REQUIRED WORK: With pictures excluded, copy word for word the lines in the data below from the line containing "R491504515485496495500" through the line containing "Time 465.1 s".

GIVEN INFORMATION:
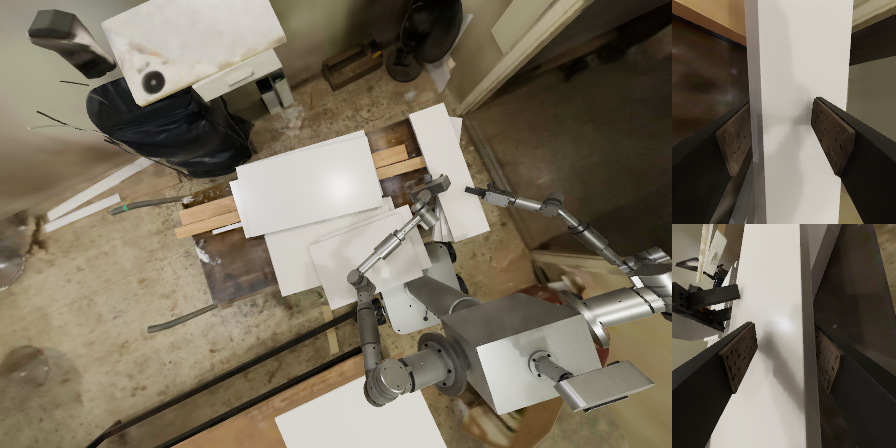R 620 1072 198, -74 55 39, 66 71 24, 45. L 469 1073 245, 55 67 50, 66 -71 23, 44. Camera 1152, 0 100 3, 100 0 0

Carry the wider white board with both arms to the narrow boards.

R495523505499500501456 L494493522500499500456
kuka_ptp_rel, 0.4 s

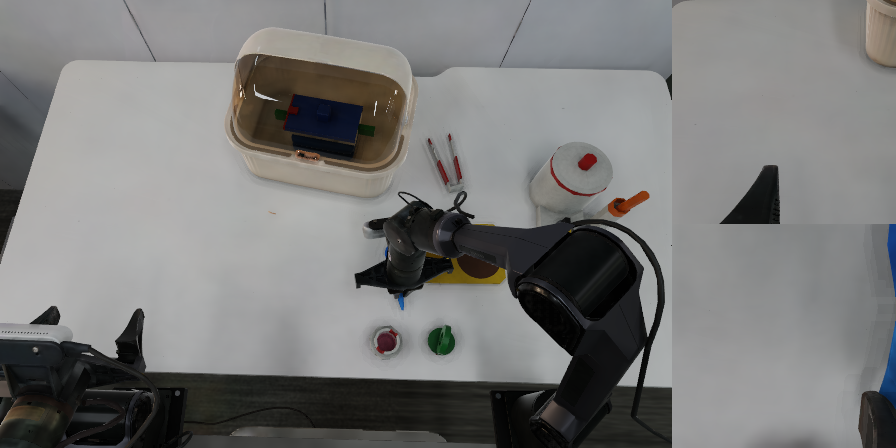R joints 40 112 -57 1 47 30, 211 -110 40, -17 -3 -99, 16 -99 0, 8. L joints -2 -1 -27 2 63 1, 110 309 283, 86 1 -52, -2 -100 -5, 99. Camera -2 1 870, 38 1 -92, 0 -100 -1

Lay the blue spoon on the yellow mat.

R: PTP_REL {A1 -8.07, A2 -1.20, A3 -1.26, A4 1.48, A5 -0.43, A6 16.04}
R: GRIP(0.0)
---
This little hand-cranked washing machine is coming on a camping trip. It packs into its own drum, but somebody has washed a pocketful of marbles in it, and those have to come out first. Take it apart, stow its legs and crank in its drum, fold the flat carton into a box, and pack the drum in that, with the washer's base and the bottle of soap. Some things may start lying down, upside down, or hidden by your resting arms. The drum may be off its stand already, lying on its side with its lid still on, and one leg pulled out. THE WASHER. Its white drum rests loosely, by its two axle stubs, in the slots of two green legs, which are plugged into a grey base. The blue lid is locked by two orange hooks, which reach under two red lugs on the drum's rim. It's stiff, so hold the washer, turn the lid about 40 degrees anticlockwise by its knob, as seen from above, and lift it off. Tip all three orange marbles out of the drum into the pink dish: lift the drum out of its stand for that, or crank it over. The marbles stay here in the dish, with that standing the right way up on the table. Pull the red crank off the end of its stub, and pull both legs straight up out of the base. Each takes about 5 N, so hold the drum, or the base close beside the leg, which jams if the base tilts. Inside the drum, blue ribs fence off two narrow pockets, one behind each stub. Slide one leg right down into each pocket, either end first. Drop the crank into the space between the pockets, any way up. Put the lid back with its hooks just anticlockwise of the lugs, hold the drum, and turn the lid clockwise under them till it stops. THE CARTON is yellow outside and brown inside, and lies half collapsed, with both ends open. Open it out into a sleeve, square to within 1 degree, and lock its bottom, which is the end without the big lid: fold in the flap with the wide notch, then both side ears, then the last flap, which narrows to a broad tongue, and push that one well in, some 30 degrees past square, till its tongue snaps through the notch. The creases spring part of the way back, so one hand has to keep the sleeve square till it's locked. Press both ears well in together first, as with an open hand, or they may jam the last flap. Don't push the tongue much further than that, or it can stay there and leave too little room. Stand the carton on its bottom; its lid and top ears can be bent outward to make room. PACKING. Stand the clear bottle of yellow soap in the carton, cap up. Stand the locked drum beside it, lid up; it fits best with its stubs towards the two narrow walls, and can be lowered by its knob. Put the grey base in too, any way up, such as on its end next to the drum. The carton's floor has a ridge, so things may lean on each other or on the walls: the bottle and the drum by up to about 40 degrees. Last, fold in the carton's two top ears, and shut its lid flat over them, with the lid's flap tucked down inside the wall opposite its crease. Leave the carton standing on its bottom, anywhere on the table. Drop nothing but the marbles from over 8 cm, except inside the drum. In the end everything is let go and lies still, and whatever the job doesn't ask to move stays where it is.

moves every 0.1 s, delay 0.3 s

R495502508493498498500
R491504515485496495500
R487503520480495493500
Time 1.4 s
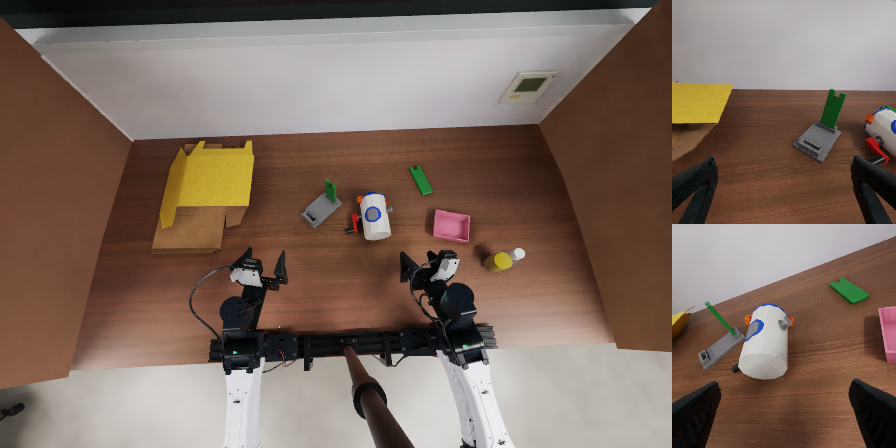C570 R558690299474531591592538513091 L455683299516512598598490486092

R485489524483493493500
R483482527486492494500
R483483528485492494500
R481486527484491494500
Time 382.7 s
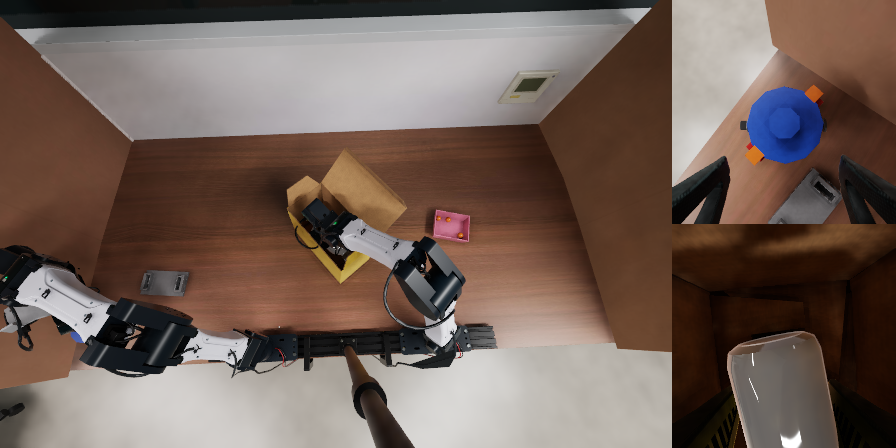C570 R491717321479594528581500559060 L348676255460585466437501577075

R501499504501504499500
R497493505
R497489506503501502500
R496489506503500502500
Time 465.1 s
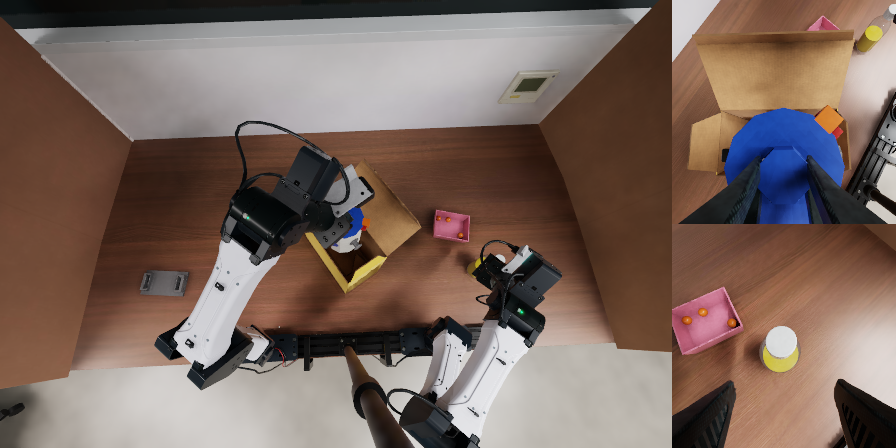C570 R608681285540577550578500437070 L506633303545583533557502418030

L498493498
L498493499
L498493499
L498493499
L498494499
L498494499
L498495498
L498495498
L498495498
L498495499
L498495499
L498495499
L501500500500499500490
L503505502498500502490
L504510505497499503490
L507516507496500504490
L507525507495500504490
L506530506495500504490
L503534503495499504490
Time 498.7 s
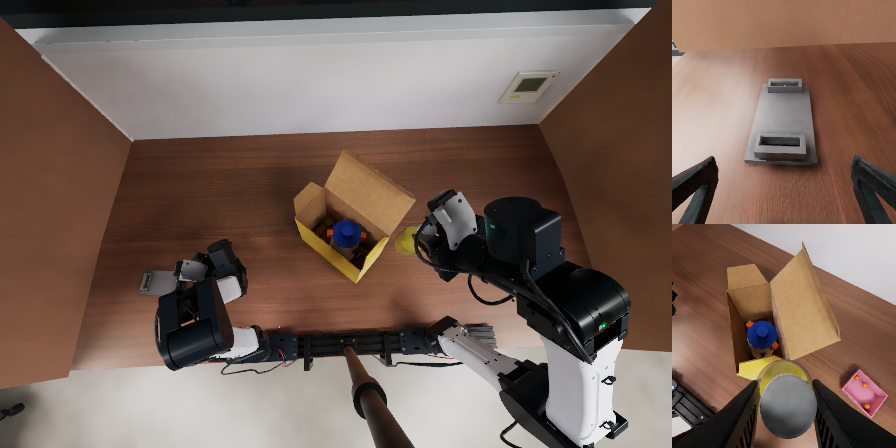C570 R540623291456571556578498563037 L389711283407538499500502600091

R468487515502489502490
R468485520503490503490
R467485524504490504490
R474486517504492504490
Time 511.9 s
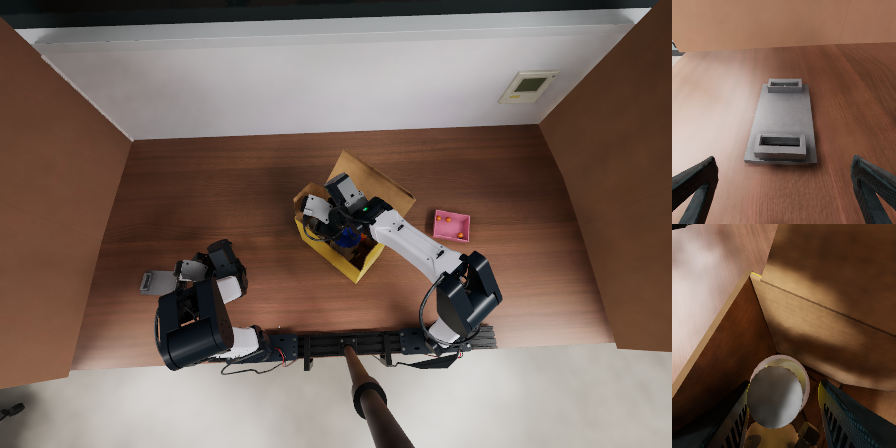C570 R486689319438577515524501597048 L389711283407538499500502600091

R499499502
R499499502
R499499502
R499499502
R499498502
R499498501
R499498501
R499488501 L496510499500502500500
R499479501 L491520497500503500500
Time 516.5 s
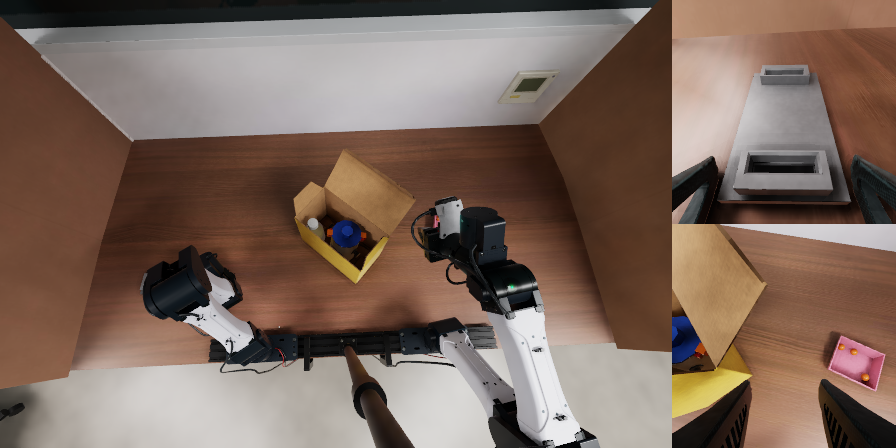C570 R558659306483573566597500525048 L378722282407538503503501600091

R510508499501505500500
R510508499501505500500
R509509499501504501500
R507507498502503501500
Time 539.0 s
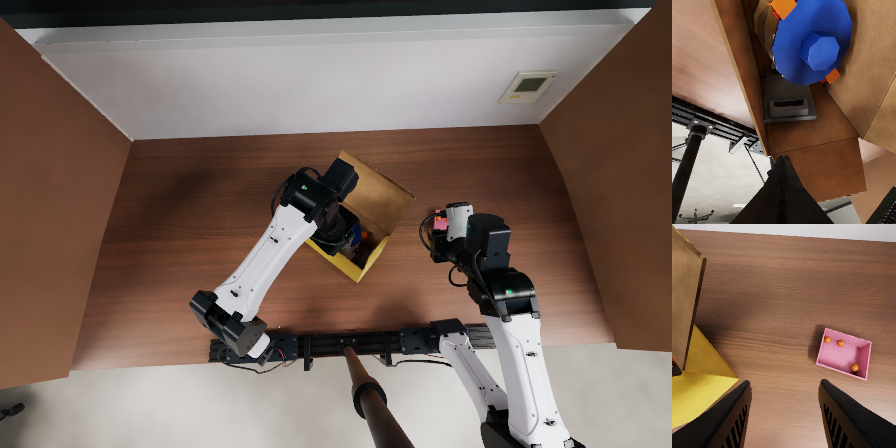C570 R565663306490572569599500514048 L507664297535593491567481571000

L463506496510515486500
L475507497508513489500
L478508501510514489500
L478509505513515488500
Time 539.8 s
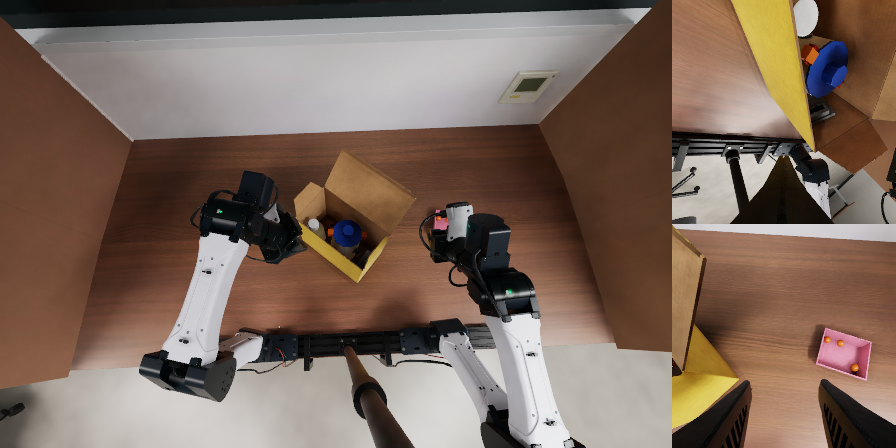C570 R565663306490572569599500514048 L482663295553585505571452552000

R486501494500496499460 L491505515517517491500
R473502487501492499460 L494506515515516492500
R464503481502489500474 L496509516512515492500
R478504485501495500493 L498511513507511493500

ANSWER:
R491504515485496495500
R487503520480495493500
Time 1.4 s
C570 R558690299474531591592538513091 L455683299516512598598490486092

R485489524483493493500
R483482527486492494500
R483483528485492494500
R481486527484491494500
Time 382.7 s
C570 R491717321479594528581500559060 L348676255460585466437501577075

R501499504501504499500
R497493505
R497489506503501502500
R496489506503500502500
Time 465.1 s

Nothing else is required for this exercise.